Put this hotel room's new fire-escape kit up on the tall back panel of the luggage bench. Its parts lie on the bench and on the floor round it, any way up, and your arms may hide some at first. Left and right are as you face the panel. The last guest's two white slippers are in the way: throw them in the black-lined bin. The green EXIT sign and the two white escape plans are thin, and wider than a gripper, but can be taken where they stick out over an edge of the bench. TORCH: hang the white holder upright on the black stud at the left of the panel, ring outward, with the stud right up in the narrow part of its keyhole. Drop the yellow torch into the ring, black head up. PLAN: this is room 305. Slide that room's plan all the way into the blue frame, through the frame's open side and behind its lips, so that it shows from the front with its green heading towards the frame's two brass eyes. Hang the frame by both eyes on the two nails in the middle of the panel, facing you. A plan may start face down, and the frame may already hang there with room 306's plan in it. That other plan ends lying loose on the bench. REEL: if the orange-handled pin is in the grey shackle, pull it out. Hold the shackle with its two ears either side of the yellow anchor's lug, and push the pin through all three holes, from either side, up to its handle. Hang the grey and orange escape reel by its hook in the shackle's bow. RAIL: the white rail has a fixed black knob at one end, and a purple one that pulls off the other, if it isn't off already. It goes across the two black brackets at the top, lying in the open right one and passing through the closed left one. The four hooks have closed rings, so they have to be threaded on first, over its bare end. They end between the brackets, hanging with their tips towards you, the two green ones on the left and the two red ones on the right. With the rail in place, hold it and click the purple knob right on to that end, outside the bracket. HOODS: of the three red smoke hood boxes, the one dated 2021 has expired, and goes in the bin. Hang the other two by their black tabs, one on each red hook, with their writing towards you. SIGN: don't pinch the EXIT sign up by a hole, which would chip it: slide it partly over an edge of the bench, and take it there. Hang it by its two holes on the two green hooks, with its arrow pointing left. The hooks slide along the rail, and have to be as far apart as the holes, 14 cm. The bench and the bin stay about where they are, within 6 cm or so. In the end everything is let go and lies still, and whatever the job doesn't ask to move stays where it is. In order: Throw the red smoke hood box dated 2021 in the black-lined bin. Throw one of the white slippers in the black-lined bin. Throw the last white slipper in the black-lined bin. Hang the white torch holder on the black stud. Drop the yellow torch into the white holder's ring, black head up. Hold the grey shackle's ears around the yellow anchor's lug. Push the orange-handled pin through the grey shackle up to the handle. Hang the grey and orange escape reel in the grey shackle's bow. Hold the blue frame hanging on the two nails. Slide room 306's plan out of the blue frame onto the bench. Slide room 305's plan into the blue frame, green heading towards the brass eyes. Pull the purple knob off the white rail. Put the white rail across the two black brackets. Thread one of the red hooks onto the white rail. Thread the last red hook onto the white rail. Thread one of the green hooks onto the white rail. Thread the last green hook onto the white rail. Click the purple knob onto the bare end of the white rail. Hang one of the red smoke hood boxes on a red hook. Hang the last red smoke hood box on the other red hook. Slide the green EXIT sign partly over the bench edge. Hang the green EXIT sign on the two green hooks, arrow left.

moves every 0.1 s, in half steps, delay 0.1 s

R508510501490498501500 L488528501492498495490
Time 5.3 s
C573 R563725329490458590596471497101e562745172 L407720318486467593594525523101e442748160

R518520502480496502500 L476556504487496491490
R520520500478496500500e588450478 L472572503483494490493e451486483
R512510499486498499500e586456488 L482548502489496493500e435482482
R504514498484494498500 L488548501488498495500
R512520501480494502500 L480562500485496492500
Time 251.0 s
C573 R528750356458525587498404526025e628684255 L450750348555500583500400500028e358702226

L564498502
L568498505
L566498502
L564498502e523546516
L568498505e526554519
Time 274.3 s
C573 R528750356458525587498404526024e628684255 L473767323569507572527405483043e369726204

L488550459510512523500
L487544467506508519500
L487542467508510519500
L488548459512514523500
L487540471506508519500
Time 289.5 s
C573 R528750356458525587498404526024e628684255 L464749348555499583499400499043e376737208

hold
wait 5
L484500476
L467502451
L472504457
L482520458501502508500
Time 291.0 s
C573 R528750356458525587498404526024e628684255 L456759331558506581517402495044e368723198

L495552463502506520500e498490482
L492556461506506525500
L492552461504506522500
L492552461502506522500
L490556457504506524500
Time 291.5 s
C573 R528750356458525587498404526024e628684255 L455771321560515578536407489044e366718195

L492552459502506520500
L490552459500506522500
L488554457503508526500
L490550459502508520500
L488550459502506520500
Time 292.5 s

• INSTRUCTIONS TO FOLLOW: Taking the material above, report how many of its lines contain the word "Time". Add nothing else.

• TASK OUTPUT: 7